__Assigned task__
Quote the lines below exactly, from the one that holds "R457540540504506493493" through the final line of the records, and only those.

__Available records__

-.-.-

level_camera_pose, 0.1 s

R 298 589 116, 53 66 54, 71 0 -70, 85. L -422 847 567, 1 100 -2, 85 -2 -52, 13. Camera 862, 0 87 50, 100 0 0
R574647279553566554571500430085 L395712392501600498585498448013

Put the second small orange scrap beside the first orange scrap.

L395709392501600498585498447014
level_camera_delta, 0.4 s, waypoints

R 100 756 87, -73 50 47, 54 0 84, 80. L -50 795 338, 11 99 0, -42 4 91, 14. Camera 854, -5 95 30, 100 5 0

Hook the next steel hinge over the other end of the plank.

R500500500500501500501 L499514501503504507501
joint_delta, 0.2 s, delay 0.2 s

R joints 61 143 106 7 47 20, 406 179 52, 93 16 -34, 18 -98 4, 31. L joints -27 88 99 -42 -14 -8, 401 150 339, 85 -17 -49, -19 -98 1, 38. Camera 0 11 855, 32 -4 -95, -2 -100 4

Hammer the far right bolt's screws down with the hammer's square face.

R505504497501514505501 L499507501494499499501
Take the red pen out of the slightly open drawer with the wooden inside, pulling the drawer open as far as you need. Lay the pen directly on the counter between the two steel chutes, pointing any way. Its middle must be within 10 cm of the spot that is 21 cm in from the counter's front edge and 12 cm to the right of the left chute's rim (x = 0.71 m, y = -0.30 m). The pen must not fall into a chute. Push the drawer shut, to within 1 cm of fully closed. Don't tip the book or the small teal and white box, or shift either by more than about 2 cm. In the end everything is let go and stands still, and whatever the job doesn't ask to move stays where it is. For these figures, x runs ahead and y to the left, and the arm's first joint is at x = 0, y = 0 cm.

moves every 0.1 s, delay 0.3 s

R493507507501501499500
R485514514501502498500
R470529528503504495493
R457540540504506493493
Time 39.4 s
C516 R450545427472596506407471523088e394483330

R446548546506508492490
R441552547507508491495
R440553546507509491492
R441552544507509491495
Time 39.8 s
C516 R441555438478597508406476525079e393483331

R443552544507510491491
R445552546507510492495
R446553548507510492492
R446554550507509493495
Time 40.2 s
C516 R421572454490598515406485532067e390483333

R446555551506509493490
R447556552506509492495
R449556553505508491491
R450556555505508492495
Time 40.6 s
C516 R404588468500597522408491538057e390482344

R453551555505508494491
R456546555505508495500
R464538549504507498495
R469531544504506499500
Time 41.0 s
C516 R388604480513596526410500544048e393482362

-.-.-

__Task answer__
R457540540504506493493
Time 39.4 s
C516 R450545427472596506407471523088e394483330

R446548546506508492490
R441552547507508491495
R440553546507509491492
R441552544507509491495
Time 39.8 s
C516 R441555438478597508406476525079e393483331

R443552544507510491491
R445552546507510492495
R446553548507510492492
R446554550507509493495
Time 40.2 s
C516 R421572454490598515406485532067e390483333

R446555551506509493490
R447556552506509492495
R449556553505508491491
R450556555505508492495
Time 40.6 s
C516 R404588468500597522408491538057e390482344

R453551555505508494491
R456546555505508495500
R464538549504507498495
R469531544504506499500
Time 41.0 s
C516 R388604480513596526410500544048e393482362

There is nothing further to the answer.